Enigmatic Translons – Animalcules of Molecular Biology?
Ribosome profiling has revealed the extensive utilization of multiple start codons in eukaryotic mRNAs, including in humans. Translation initiation at these start codons results in the synthesis of proteoforms with alternative N-termini and also in translated regions (translons) not annotated as protein coding. Some of such enigmatic translons encode microproteins and immunopeptides while many function as critical elements of translation control that sense cellular environment. This regulatory function of translons is often independent of the polypeptide products encoded by them.
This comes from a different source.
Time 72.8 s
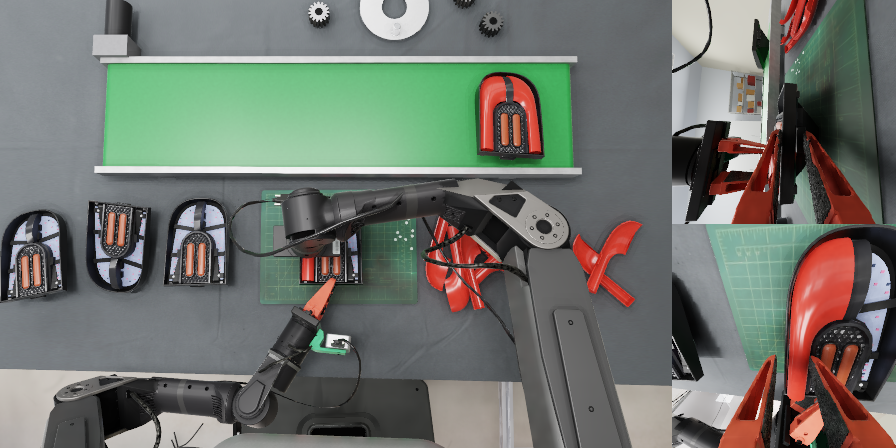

The emerging picture of RNA translation is in striking contrast with the current data structures for annotating protein coding genes in which a sequence of an RNA molecule could have only a single protein-coding sequence (CDS). To address this limitation, we developed a new abstract representation of mRNA translation termed Ribosome Decision Graphs (RDGs). RDGs allow for a biologically realistic representation of eukaryotic translation complexity, focusing on locations critical for translation regulation. RDGs can be used to depict the mutual organization of translons reflecting the interplay between their translation. RDGs can be used in the analysis of ribosome profiling data to identify critical regulatory events. They also can be used for the interpretation of genetic variants, enabling a mechanistic understanding of pathogenic variants occurring outside of CDS regions.